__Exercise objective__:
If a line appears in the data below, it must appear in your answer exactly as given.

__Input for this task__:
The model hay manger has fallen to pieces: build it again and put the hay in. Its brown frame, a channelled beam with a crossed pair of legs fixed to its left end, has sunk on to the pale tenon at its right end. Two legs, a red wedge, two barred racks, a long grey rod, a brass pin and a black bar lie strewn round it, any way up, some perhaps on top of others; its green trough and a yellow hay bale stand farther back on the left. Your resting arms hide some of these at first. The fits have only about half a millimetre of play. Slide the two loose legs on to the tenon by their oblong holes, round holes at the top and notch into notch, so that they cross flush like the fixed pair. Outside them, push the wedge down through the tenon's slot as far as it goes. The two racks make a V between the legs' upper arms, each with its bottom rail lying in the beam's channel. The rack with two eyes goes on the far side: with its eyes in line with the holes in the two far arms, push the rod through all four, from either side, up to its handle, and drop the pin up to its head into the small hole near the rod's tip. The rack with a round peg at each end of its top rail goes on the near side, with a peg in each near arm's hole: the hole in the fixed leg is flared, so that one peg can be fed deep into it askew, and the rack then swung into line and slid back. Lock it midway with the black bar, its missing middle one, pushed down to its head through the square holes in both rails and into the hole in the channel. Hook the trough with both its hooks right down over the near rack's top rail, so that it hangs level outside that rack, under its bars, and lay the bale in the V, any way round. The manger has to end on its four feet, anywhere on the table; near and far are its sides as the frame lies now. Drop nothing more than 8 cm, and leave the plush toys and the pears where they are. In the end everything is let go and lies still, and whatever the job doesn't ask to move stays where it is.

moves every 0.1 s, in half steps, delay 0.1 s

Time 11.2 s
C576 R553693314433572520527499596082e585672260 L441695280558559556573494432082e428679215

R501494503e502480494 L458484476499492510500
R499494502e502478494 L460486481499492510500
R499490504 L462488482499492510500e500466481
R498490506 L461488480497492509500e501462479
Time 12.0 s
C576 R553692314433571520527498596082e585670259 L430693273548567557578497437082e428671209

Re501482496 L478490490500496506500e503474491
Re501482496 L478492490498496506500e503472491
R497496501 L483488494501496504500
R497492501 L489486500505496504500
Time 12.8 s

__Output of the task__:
The model hay manger has fallen to pieces: build it again and put the hay in. Its brown frame, a channelled beam with a crossed pair of legs fixed to its left end, has sunk on to the pale tenon at its right end. Two legs, a red wedge, two barred racks, a long grey rod, a brass pin and a black bar lie strewn round it, any way up, some perhaps on top of others; its green trough and a yellow hay bale stand farther back on the left. Your resting arms hide some of these at first. The fits have only about half a millimetre of play. Slide the two loose legs on to the tenon by their oblong holes, round holes at the top and notch into notch, so that they cross flush like the fixed pair. Outside them, push the wedge down through the tenon's slot as far as it goes. The two racks make a V between the legs' upper arms, each with its bottom rail lying in the beam's channel. The rack with two eyes goes on the far side: with its eyes in line with the holes in the two far arms, push the rod through all four, from either side, up to its handle, and drop the pin up to its head into the small hole near the rod's tip. The rack with a round peg at each end of its top rail goes on the near side, with a peg in each near arm's hole: the hole in the fixed leg is flared, so that one peg can be fed deep into it askew, and the rack then swung into line and slid back. Lock it midway with the black bar, its missing middle one, pushed down to its head through the square holes in both rails and into the hole in the channel. Hook the trough with both its hooks right down over the near rack's top rail, so that it hangs level outside that rack, under its bars, and lay the bale in the V, any way round. The manger has to end on its four feet, anywhere on the table; near and far are its sides as the frame lies now. Drop nothing more than 8 cm, and leave the plush toys and the pears where they are. In the end everything is let go and lies still, and whatever the job doesn't ask to move stays where it is.

moves every 0.1 s, in half steps, delay 0.1 s

Time 11.2 s
C576 R553693314433572520527499596082e585672260 L441695280558559556573494432082e428679215

R501494503e502480494 L458484476499492510500
R499494502e502478494 L460486481499492510500
R499490504 L462488482499492510500e500466481
R498490506 L461488480497492509500e501462479
Time 12.0 s
C576 R553692314433571520527498596082e585670259 L430693273548567557578497437082e428671209

Re501482496 L478490490500496506500e503474491
Re501482496 L478492490498496506500e503472491
R497496501 L483488494501496504500
R497492501 L489486500505496504500
Time 12.8 s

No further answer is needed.